Le requin tapis barbu chasse comme un piège vivant. Le jour, il reste souvent posé dans les zones abritées du récif, sous les surplombs, près des têtes de corail ou dans les passes récifales. Il économise ses mouvements, se confond avec son environnement et attend qu’une proie passe à portée.

Son régime alimentaire se compose principalement de poissons de fond et d’invertébrés. La nuit, il peut devenir plus actif et explorer les abords du récif pour se nourrir. Mais son grand talent reste l’embuscade. Sa bouche s’ouvre rapidement, aspirant la proie avant qu’elle n’ait le temps de réagir. Dans ce type de chasse, la patience vaut mieux que la vitesse.

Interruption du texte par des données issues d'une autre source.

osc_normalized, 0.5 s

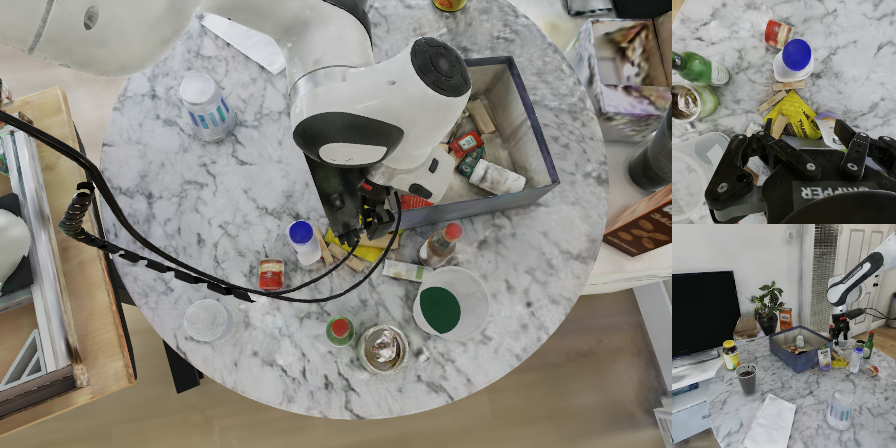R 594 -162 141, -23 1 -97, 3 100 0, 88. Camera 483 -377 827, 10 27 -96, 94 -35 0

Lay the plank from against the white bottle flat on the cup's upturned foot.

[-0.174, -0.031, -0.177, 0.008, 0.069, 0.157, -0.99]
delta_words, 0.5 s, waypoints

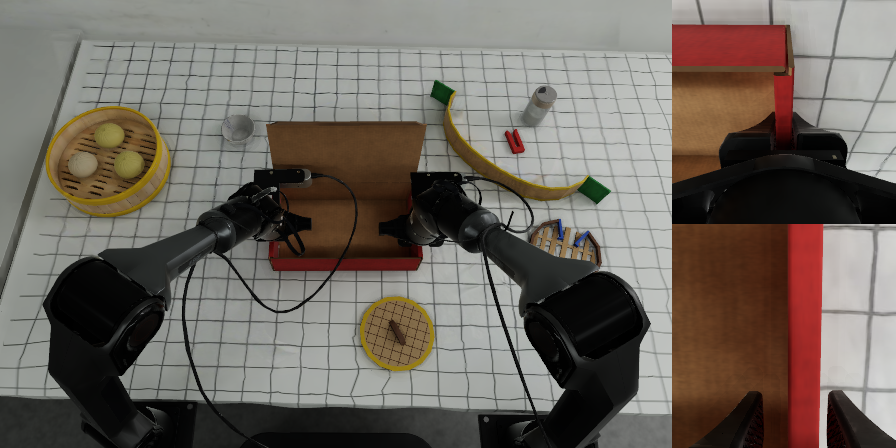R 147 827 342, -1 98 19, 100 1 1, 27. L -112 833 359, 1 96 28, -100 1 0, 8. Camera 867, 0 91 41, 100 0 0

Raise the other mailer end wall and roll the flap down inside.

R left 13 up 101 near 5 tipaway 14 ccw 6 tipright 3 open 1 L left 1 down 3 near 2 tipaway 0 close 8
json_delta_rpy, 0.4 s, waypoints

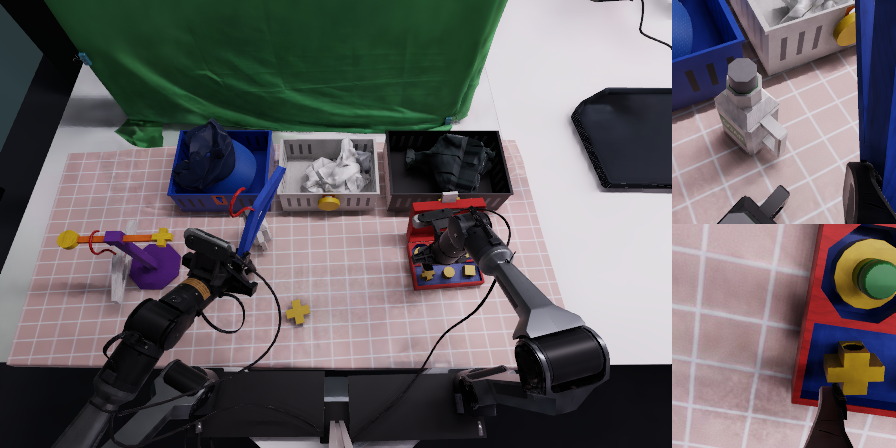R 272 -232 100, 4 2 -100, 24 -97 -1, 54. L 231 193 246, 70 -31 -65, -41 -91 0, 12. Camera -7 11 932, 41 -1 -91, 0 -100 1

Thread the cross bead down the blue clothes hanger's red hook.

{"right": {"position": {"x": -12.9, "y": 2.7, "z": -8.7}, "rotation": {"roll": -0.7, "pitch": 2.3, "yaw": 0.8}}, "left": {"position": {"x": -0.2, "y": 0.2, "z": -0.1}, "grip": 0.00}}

Cette stratégie explique aussi son rapport particulier à l’homme. Le requin tapis barbu n’est pas un requin agressif au sens classique du terme. Les plongeurs peuvent souvent l’observer sans incident, à condition de garder leurs distances. Le risque apparaît surtout en cas de contact direct, lorsqu’il est dérangé, touché ou piétiné par inadvertance. Comme d’autres requins tapis, il peut alors mordre par défense ou par confusion.

 

Un habitant des récifs peu profonds

Le requin tapis barbu fréquente surtout les récifs coralliens, les zones rocheuses et les habitats peu profonds riches en cachettes. Il est observé depuis les faibles profondeurs jusqu’à environ 50 m, dans des eaux chaudes généralement associées aux milieux tropicaux.

Sa présence dans le nord de l’Australie et autour de la Nouvelle Guinée en fait une espèce très liée aux récifs du Pacifique occidental. Ce n’est pas un grand voyageur océanique, mais plutôt un habitant du fond, attaché à des milieux complexes où le relief, les coraux et les abris jouent un rôle essentiel. Cette spécialisation rend l’espèce fascinante, mais aussi dépendante de la bonne santé des récifs. Lorsque les habitats coralliens se dégradent, c’est tout un équilibre qui peut être fragilisé. Le requin tapis barbu n’est pas aujourd’hui considéré comme globalement menacé, mais il peut être localement exposé à la dégradation des récifs, aux captures accidentelles ou aux perturbations humaines sur les zones côtières.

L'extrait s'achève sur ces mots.